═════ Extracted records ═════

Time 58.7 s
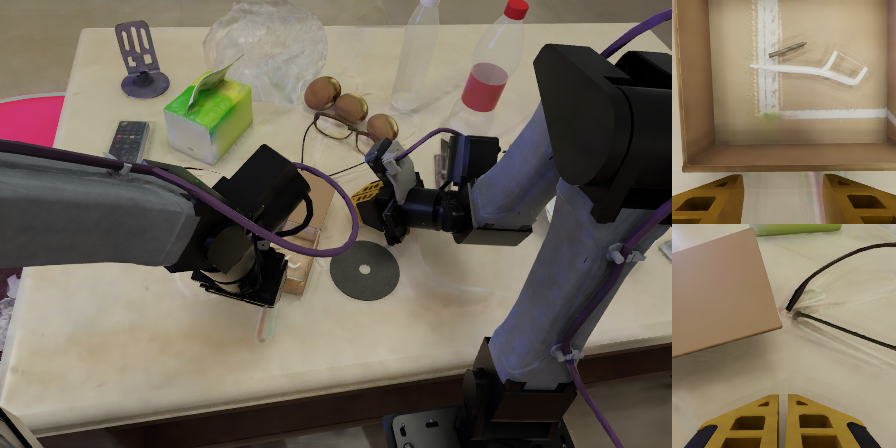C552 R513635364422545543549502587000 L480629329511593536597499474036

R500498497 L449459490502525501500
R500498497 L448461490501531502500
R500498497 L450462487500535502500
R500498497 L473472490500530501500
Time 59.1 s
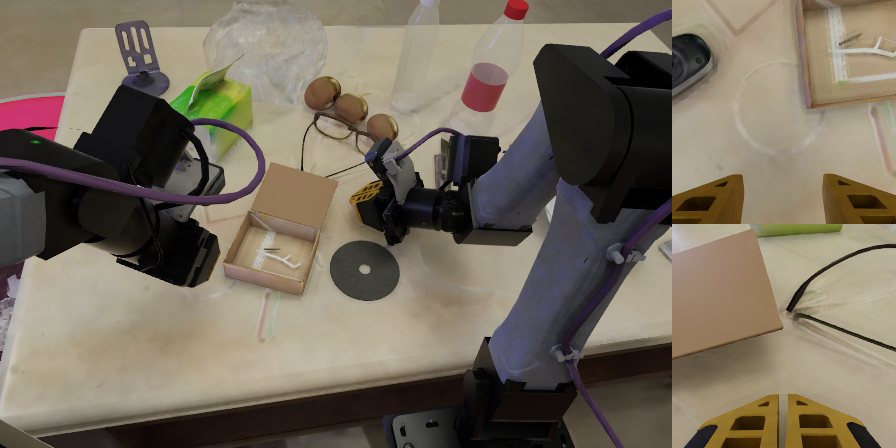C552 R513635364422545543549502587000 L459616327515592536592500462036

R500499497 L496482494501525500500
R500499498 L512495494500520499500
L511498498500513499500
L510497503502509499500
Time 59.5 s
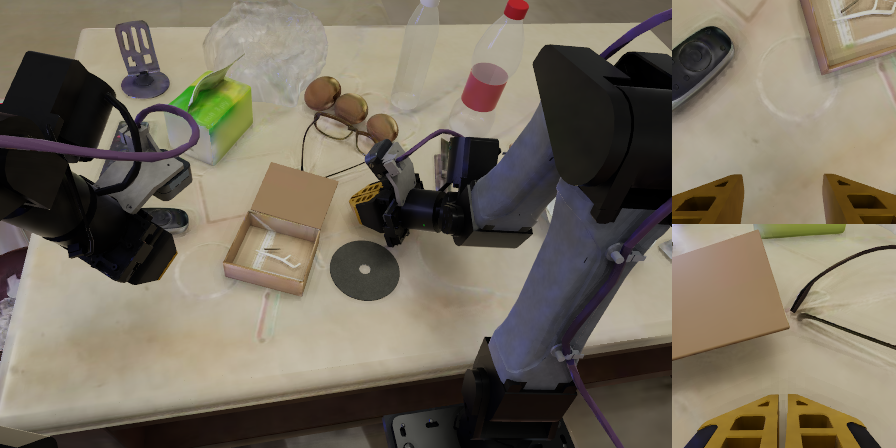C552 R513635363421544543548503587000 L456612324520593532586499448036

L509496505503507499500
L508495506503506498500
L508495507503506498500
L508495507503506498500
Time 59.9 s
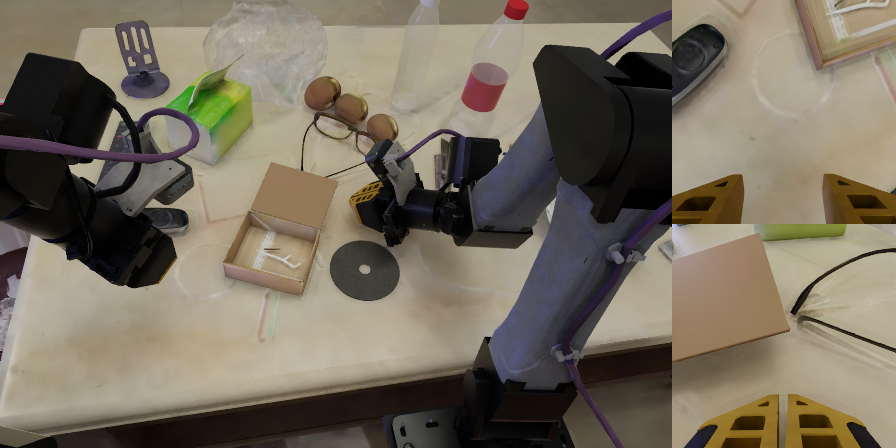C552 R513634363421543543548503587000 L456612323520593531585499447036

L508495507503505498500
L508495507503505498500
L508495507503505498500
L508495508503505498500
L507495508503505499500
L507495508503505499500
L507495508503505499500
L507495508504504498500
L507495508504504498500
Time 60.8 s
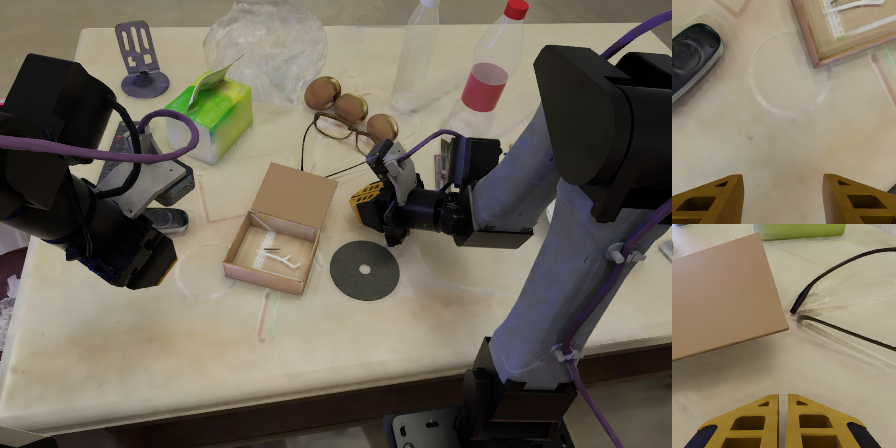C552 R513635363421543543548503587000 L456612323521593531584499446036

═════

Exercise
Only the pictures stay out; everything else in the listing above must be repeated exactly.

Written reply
Time 58.7 s
C552 R513635364422545543549502587000 L480629329511593536597499474036

R500498497 L449459490502525501500
R500498497 L448461490501531502500
R500498497 L450462487500535502500
R500498497 L473472490500530501500
Time 59.1 s
C552 R513635364422545543549502587000 L459616327515592536592500462036

R500499497 L496482494501525500500
R500499498 L512495494500520499500
L511498498500513499500
L510497503502509499500
Time 59.5 s
C552 R513635363421544543548503587000 L456612324520593532586499448036

L509496505503507499500
L508495506503506498500
L508495507503506498500
L508495507503506498500
Time 59.9 s
C552 R513634363421543543548503587000 L456612323520593531585499447036

L508495507503505498500
L508495507503505498500
L508495507503505498500
L508495508503505498500
L507495508503505499500
L507495508503505499500
L507495508503505499500
L507495508504504498500
L507495508504504498500
Time 60.8 s
C552 R513635363421543543548503587000 L456612323521593531584499446036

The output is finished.